I am notoriously bad at self-portraits. I’m just not good at making faces look like the person they are supposed to be. I’ve learned to look at my various attempts as “interpretations” of myself, such as this one from when I was 16 and a smoker:
I deliberately kept it vague so it was more of a representation of me. Then there was the honest attempt I made when I was in an art class at 23:
Which I like even less. You can see I tried, but I was so focused on getting the individual features right that the whole face turned out distorted.
But of course, it’s time to try again. This is my latest attempt, although at 27 I made myself look 40. That’s ok. Sometimes I feel 40 but without the advantage that another 13 years of experiences would bring me.

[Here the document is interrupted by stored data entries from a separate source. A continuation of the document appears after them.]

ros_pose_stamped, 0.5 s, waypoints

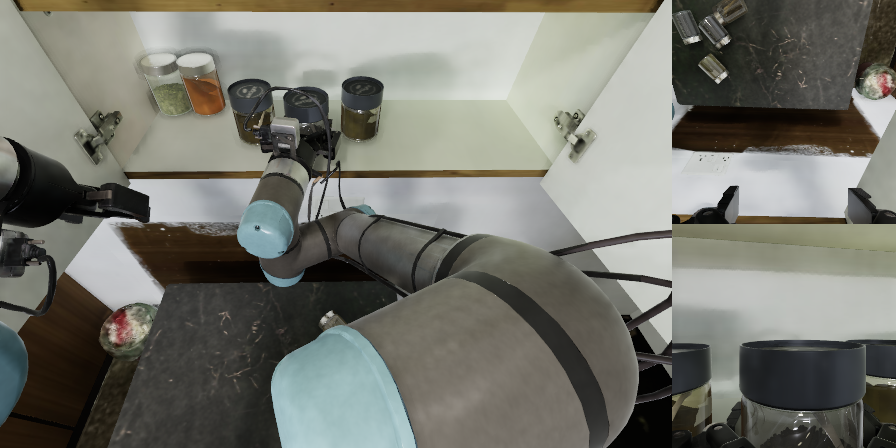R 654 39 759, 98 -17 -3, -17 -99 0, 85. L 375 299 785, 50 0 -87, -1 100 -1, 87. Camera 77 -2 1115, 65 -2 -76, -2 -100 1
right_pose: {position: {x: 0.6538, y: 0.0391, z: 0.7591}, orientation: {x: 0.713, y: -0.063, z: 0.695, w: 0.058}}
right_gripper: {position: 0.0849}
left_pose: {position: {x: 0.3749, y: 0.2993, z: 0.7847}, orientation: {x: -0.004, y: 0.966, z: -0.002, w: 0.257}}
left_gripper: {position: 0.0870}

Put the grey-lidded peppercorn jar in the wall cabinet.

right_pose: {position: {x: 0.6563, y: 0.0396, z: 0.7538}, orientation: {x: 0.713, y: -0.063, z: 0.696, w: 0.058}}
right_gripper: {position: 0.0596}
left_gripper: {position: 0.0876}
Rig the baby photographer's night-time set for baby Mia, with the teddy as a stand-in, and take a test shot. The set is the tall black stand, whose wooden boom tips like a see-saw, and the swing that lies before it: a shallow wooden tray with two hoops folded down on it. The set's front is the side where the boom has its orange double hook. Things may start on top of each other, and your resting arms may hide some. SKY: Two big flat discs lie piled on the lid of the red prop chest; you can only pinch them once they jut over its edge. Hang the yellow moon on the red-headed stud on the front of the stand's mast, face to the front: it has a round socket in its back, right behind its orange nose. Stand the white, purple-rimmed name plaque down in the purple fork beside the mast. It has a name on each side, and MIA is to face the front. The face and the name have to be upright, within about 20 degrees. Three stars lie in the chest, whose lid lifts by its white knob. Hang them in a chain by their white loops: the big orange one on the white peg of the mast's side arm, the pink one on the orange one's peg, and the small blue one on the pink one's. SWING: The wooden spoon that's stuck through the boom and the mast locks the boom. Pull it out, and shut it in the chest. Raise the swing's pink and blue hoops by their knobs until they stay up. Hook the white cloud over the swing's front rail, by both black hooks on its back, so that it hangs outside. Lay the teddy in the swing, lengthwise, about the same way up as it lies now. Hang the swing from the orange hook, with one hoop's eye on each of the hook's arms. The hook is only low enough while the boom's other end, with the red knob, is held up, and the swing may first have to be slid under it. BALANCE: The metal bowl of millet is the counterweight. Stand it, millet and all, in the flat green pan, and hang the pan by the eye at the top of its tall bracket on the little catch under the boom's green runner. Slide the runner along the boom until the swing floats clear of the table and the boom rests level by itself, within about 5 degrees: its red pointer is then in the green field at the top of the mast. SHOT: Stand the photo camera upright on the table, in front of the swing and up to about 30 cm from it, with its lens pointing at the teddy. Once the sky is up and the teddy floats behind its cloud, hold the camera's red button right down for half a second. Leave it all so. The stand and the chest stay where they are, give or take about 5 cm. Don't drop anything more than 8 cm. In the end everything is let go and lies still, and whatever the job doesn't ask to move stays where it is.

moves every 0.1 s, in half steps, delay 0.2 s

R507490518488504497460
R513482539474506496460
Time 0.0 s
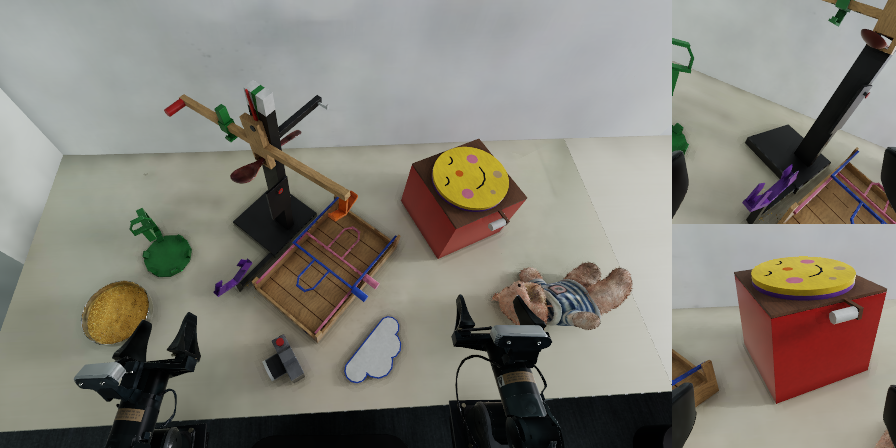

I had an art teacher once tell me I should steer away from color paintings until I had a better understanding of how to use them. I still don’t understand, and I often have anxiety once the colors start hitting the page. But I like the way this one turned out, at least up close.
Does it look like me? I guess you’ll never know. But the answer is no, not really.
Anxiety…it’s a familiar word for many people. I think most people experience it at one time or another, others are constantly plagued by it. I fall into the second category. I won’t bore you with too many details, but when it comes to being an artist anxiety is an interesting thing. On the one hand, it can serve as powerful inspiration. Some of my favorite works of art were born out of my own anxious thoughts or feelings. But on the other hand, anxiety can prevent a person from performing pretty basic tasks that most people find easy, thus making it difficult to be successful long term.
I always thought I was destined to be a successful artist. Maybe not famous, maybe not full time. But I thought I would make a name for myself at least locally, or apply my skills in some profitable way. Funny that never happened.
I think part of my problem is I can’t perform well if I’m feeling pressured to please other people. When I was in school I would occasionally get a request for a drawing or something like that and for whatever reason I just couldn’t do it. I remember being a teenager and my school bus driver asked if I would draw her a picture of a tree so she could make it into a family tree. I happily agreed. Then the anxiety set it.
What kind of tree was she looking for? How big? Using what materials? Color or black and white? Realistic or stylistic? These are some of the questions I had spinning in my mind. I could have asked her but I never did. Instead I got on that bus every day for the rest of the school year empty-handed and feeling guilty. Each time I sat down to draw that tree I decided I was doing something wrong, this couldn’t be what she wanted.
It was just a tree. And yet it defeated me.
I never considered myself a perfectionist, seeing as my life has always been “in shambles” so to speak. I have never been able to keep my living space clean, I got poor grades in school, and my artwork has always been pretty sloppy. In retrospect, however, I’ve accepted the fact that some of these failures stemmed from a desire to be perfect in a way that is not achievable. At least not for me.
I tend to put off cleaning up after myself because I am very particular about how things get put away. I like for every object to have its own home, preferably labelled, and placed neatly there. This is rather time consuming, and as a result my belongings tend to hang out wherever I drop them until that magical day when I will have the time to create the perfect space for them…you see where this is going?
In school, I often gave up on assignments if I couldn’t get them just right, preferring to take a zero rather than reveal to my teacher the sub-par-whatever-it-was that I came up with. It doesn’t make much sense when you actually think about it.
And then of course there is the artwork. I already said it’s usually pretty sloppy. This is because I get frustrated when things don’t go the way I wanted them to go, and then I end up rushing through the rest and giving up. Or just not starting at all. Frustration.
So I am learning to let go of perfection. I keep telling myself it’s ok if I make a mistake, and it’s ok if I’m not using the top quality materials, or if I’m using the “right” techniques or the “right” brushes or whatever…the truth is, I don’t really know what the hell I’m doing most of the time. I just don’t care anymore.
This is a painting I did a while ago and recently updated. The original was a spray painted design that was meant to be abstract and reminiscent of outer space. Recently I decided that I hated it. It was the start of something I never finished.
The updated version is a little better, but now it contains ghostly figures rising. Where are they going? That’s a good question. Maybe nowhere. But at least they appear to be moving, and that’s a start. Now instead of a page I’d say I have a chapter…someday I’ll finish the book.
This painting started out as a bland, fearful attempt to be creative. I painted it over ten years ago, and I recall even after I finished feeling like what was the point of that?
I was anxious and I was always trying too hard to be something. Anything. Instead of just allowing myself to be. I was always focused on the end result instead of just enjoying the process. This sad canvas board is a snapshot in time of that artificial lifestyle.
I recently updated it, mainly so I do not have to look at it anymore. It’s funny how rusty my painting skills are, and the end result is something I once would have beat myself up for. But this time at least I know it was painted more honestly and with less fear. So that’s something.